Special features of The Waterloo Campaign include the most complete orders of battle available for the British, French and Prussian armies, a detailed comparison of artillery and musketry capabilities, sidebars profiling many of the personalities of the campaign, weather conditions for each hour of the battle and the best-informed estimates available on unit strengths and casualties, for horses as well as humans, during the campaign.


Jonathan Swift termed war "that mad game the world so loves to play." He had a point. Universally condemned, it has nevertheless been almost as universally practiced. For good or ill, war has played a significant role in the shaping of history. Indeed, there is hardly a human institution which has not in some fashion been influenced and molded by war, even as it helped shape and mold war in turn. Yet the study of war has been as remarkably neglected as its practice commonplace. With a few outstanding exceptions, the history of wars and of military operations has until quite recently been largely the province of the inspired patriot or the regimental polemicist. Only in our times have serious, detailed and objective accounts come to be considered the norm in the treatment of military history and related matters.

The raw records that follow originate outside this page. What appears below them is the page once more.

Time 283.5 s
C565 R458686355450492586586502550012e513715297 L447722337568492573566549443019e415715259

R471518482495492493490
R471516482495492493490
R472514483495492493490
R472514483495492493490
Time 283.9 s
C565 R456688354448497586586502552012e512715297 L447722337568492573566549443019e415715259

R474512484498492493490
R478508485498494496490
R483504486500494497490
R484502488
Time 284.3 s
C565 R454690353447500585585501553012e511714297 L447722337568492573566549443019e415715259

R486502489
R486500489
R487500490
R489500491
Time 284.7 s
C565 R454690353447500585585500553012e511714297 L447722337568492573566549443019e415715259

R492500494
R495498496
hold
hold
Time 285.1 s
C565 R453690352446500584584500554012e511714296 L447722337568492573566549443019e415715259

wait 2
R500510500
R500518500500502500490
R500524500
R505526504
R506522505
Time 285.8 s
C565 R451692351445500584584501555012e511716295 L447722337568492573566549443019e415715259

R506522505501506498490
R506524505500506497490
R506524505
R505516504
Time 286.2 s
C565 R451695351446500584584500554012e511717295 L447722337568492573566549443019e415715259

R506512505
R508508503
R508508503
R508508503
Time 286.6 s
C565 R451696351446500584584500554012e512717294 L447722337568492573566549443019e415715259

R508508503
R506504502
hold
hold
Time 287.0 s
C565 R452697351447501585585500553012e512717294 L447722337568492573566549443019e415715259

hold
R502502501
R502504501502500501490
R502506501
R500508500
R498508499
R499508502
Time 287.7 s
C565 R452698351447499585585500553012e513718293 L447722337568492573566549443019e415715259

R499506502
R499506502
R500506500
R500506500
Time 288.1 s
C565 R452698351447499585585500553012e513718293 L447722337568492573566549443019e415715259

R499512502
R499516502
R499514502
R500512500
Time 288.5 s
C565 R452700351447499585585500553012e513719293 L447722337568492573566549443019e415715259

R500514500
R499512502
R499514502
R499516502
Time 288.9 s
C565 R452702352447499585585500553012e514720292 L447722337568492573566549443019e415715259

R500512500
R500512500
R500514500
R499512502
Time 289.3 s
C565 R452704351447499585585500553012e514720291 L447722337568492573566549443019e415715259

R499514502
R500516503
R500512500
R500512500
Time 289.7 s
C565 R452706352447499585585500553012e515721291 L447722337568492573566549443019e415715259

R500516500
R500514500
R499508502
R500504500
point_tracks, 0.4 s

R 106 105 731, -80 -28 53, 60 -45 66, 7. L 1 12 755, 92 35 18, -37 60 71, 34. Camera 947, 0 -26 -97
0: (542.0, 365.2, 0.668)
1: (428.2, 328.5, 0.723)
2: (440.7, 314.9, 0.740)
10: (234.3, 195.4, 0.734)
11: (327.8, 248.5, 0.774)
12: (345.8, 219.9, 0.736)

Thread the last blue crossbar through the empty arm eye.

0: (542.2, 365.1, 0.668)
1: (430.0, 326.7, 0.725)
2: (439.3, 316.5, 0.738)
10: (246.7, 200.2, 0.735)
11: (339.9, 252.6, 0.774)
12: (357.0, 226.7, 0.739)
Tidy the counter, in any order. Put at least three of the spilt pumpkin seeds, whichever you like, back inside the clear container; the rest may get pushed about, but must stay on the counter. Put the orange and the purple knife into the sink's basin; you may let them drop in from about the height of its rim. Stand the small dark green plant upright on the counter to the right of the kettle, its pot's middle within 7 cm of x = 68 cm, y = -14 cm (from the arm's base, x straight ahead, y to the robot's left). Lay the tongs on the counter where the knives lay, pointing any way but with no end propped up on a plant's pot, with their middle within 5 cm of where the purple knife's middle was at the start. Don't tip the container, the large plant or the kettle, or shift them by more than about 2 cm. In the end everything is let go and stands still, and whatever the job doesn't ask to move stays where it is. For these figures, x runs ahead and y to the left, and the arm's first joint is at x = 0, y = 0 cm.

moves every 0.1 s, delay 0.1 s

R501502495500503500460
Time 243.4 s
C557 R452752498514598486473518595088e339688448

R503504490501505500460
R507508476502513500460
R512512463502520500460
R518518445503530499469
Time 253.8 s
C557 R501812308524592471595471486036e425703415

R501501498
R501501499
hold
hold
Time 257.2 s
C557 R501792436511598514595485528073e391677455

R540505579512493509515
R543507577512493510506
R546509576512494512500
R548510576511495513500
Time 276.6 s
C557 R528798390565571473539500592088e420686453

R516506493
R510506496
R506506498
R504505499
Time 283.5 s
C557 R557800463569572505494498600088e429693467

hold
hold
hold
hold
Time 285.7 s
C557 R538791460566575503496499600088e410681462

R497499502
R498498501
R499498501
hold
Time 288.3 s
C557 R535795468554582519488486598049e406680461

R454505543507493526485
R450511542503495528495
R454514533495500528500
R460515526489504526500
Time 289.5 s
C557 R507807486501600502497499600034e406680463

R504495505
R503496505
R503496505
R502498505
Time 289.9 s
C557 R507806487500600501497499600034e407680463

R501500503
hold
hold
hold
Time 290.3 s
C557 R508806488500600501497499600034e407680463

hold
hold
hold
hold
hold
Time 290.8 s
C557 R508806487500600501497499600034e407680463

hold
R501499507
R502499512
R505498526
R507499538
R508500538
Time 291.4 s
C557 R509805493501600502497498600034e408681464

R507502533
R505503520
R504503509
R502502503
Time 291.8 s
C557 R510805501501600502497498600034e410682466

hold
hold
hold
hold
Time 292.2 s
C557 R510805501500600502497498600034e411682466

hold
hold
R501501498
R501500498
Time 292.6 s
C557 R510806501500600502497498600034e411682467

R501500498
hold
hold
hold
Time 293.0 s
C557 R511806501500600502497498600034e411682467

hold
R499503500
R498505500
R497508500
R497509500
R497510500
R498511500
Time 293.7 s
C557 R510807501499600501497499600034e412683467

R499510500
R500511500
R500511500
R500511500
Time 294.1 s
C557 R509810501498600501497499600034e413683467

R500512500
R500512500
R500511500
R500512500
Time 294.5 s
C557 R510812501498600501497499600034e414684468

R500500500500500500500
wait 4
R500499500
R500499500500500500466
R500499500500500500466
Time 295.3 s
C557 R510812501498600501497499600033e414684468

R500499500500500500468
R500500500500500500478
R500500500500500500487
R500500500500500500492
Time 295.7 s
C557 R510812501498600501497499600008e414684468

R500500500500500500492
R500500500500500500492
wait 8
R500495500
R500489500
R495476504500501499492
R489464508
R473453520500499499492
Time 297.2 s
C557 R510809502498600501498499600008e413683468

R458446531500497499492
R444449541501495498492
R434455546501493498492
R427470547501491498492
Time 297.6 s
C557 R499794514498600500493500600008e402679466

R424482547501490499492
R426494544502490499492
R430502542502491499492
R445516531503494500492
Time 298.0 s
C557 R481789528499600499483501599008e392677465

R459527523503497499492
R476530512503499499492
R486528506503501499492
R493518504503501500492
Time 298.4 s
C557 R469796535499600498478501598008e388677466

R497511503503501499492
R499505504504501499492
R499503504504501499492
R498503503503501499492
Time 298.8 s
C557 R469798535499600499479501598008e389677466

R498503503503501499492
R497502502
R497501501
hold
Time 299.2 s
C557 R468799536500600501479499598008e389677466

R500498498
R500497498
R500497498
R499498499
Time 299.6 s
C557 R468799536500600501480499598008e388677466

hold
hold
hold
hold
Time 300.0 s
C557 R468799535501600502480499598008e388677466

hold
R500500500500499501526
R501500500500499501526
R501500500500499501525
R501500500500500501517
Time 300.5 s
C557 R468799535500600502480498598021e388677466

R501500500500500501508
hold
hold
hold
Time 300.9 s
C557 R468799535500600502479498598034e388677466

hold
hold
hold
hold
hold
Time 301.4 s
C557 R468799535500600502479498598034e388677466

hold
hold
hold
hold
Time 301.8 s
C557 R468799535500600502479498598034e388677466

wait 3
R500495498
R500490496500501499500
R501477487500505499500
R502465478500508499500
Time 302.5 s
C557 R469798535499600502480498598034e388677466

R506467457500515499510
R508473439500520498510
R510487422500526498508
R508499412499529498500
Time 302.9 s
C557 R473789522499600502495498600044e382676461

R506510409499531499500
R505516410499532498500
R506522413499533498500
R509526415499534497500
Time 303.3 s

Yet there still remains a gap in the literature, for there are two types of military history. One type is written from a very serious, highly technical, professional perspective and presupposes that the reader is deeply familiar with the background, technology and general situation. The other is perhaps less dry, but merely lightly reviews the events with the intention of informing and entertaining the layman. The qualitative gap between the last two is vast. Moreover, there are professionals in both the military and academia whose credentials are limited to particular moments in the long, sad history of war, and there are laymen . . .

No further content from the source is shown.